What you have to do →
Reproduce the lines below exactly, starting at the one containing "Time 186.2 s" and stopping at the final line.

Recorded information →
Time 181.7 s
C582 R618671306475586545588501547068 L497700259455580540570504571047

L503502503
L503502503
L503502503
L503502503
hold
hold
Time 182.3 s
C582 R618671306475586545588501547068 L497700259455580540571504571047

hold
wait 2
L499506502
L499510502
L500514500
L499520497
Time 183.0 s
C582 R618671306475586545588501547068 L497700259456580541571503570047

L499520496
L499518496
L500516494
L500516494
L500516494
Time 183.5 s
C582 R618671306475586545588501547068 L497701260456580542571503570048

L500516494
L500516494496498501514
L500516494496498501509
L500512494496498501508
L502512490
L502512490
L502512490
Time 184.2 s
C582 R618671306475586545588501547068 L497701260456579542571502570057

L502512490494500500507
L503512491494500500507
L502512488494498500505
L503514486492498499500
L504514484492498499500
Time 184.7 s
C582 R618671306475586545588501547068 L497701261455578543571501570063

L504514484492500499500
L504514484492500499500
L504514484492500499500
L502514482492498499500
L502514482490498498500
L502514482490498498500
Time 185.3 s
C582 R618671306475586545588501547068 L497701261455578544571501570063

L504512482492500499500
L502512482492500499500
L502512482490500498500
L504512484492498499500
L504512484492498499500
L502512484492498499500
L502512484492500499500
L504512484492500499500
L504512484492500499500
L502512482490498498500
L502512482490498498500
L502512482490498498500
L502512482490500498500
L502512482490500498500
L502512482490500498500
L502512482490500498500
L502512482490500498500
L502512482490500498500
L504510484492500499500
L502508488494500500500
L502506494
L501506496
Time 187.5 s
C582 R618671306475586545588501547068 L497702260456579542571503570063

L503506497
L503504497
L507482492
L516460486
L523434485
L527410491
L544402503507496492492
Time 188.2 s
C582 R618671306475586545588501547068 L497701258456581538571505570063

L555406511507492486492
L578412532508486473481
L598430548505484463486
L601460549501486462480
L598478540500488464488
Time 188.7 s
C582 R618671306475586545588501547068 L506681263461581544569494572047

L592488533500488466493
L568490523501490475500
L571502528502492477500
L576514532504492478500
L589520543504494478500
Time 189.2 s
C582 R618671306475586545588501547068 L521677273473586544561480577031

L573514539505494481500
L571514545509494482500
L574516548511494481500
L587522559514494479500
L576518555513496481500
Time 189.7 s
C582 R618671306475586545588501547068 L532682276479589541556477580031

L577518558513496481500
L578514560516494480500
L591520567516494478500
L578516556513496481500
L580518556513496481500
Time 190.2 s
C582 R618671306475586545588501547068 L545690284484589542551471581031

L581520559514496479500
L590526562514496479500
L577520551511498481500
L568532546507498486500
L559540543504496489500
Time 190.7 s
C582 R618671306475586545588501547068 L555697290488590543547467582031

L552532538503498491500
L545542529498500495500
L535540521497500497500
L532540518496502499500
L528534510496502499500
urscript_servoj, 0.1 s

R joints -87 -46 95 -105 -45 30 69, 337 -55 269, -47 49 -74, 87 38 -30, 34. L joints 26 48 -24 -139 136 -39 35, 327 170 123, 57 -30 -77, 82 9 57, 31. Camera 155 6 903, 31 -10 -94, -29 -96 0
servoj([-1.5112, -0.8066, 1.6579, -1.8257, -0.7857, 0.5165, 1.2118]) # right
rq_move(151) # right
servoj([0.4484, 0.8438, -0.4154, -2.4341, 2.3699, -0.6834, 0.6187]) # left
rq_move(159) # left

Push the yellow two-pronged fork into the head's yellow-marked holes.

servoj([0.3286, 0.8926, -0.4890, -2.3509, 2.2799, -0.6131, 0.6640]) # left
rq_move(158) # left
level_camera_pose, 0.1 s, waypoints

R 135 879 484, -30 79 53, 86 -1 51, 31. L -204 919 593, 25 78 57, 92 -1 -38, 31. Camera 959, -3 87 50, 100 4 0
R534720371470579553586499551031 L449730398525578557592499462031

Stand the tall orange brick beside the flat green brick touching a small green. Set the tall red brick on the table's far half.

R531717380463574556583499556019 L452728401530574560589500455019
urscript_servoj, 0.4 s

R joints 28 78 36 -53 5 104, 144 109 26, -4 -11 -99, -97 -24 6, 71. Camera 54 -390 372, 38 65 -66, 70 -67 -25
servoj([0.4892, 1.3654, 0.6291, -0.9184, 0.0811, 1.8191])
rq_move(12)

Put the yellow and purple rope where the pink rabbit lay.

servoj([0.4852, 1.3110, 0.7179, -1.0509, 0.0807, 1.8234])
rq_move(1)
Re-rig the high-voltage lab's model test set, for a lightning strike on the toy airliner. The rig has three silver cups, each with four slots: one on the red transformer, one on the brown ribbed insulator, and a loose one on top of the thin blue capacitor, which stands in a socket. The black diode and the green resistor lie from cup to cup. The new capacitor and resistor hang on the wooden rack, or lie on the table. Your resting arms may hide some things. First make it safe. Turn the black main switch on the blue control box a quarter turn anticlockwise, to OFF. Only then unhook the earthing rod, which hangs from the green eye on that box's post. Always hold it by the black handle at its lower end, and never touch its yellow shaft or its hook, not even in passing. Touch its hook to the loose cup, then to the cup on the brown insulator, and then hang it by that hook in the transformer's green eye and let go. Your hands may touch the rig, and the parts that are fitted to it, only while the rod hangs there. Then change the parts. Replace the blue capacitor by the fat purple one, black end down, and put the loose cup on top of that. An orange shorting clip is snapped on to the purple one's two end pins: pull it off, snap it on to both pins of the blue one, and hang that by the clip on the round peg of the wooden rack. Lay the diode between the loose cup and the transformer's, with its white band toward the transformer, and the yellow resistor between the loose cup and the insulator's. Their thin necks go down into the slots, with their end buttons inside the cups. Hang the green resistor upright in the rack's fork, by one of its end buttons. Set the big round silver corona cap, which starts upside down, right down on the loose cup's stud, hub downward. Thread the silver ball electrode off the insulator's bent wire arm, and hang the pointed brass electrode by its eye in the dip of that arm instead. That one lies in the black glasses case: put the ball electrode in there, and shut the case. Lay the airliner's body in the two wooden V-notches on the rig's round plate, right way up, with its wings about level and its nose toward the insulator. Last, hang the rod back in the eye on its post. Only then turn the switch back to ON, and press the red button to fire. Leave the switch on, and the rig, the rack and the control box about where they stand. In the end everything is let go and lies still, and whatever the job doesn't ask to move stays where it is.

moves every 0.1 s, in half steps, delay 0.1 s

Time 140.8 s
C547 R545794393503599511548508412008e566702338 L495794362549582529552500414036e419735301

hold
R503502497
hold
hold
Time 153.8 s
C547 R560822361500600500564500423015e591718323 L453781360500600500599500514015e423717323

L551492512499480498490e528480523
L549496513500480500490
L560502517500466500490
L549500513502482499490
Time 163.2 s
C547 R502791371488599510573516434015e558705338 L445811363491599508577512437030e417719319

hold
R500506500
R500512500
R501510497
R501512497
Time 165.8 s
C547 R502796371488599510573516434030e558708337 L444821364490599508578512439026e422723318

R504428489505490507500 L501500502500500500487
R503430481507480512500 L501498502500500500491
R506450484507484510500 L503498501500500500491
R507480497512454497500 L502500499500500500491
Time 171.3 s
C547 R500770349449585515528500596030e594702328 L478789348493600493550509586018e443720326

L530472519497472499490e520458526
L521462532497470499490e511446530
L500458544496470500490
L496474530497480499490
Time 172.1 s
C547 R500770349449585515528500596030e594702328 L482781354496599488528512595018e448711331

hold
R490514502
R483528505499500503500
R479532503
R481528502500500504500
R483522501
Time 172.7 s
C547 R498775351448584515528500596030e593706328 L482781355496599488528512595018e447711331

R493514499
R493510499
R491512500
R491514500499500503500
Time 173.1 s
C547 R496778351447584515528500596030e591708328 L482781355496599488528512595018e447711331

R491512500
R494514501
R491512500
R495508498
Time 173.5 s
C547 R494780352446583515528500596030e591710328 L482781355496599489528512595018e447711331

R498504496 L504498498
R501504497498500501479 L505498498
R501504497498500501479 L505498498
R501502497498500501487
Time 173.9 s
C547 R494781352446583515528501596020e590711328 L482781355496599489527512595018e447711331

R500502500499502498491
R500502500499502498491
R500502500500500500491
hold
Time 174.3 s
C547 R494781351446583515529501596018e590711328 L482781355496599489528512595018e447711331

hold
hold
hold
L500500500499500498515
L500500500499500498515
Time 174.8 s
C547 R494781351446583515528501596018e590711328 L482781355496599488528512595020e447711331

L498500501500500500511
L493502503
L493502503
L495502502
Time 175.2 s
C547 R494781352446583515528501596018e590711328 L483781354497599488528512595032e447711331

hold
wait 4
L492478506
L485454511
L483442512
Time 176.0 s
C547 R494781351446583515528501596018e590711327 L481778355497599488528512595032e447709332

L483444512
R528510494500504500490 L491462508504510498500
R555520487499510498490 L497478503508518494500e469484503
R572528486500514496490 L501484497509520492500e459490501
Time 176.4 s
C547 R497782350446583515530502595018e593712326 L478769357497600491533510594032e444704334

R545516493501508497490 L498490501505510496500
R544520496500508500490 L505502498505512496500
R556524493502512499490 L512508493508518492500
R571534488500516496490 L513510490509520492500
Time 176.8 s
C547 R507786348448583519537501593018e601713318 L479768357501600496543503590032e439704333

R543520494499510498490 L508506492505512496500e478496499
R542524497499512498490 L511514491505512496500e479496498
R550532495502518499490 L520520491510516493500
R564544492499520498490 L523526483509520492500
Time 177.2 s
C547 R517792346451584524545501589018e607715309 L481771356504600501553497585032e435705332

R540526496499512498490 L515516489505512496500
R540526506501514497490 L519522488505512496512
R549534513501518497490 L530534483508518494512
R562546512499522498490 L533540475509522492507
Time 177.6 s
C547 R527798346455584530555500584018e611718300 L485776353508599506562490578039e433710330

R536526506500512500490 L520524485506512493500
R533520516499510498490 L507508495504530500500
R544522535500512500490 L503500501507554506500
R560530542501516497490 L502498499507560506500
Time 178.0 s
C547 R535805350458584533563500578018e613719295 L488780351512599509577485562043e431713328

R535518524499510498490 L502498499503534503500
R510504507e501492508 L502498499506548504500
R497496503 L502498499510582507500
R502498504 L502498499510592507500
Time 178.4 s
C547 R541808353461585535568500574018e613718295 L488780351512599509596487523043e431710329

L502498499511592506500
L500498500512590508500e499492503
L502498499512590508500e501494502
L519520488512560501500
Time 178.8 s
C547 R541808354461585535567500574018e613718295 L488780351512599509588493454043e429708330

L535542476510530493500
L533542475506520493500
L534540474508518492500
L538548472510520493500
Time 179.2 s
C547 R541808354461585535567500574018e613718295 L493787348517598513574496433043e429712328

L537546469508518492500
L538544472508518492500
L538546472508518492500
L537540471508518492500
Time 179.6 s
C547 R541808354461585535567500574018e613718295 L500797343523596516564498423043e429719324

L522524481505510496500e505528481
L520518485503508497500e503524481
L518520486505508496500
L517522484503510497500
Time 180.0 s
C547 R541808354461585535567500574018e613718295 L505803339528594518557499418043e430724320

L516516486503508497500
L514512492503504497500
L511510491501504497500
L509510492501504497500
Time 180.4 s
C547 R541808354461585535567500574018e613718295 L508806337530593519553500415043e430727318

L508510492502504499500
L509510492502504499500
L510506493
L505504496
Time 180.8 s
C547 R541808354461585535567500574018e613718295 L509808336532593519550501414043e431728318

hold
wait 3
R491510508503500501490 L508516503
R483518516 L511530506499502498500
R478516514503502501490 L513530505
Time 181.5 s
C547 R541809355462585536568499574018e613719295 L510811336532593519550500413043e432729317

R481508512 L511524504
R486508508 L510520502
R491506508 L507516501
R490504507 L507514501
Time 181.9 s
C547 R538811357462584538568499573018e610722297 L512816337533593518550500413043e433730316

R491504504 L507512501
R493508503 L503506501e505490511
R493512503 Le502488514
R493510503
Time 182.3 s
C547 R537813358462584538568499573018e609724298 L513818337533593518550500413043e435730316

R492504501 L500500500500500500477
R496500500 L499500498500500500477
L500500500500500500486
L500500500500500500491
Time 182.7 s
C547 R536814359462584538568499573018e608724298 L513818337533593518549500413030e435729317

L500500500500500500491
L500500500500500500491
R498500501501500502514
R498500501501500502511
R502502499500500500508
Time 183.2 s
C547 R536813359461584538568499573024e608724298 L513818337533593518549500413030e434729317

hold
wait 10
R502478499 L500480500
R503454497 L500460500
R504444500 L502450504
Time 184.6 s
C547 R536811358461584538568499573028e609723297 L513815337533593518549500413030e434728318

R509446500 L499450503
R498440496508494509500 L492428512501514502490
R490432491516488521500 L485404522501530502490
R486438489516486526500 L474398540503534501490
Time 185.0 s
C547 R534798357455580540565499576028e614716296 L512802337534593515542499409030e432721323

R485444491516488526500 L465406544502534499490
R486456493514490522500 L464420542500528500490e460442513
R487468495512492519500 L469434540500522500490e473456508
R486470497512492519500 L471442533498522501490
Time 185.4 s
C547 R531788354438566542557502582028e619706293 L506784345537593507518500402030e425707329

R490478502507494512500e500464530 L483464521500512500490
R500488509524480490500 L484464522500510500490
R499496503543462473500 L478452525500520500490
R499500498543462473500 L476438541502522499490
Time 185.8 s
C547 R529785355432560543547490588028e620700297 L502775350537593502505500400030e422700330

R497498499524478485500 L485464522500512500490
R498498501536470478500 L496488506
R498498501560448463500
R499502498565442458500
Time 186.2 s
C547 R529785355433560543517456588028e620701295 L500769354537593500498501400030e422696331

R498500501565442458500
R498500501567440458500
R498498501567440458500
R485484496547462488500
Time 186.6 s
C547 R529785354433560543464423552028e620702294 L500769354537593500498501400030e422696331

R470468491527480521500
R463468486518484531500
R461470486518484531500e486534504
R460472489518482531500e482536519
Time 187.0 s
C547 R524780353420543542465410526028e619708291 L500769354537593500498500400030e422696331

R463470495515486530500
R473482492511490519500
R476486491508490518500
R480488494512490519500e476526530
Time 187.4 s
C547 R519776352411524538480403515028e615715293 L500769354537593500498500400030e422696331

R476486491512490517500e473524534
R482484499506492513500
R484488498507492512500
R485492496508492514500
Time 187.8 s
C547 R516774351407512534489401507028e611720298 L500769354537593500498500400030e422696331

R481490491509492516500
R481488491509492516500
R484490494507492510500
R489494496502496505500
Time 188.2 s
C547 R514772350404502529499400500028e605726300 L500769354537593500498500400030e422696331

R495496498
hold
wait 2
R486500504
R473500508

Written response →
Time 186.2 s
C547 R529785355433560543517456588028e620701295 L500769354537593500498501400030e422696331

R498500501565442458500
R498500501567440458500
R498498501567440458500
R485484496547462488500
Time 186.6 s
C547 R529785354433560543464423552028e620702294 L500769354537593500498501400030e422696331

R470468491527480521500
R463468486518484531500
R461470486518484531500e486534504
R460472489518482531500e482536519
Time 187.0 s
C547 R524780353420543542465410526028e619708291 L500769354537593500498500400030e422696331

R463470495515486530500
R473482492511490519500
R476486491508490518500
R480488494512490519500e476526530
Time 187.4 s
C547 R519776352411524538480403515028e615715293 L500769354537593500498500400030e422696331

R476486491512490517500e473524534
R482484499506492513500
R484488498507492512500
R485492496508492514500
Time 187.8 s
C547 R516774351407512534489401507028e611720298 L500769354537593500498500400030e422696331

R481490491509492516500
R481488491509492516500
R484490494507492510500
R489494496502496505500
Time 188.2 s
C547 R514772350404502529499400500028e605726300 L500769354537593500498500400030e422696331

R495496498
hold
wait 2
R486500504
R473500508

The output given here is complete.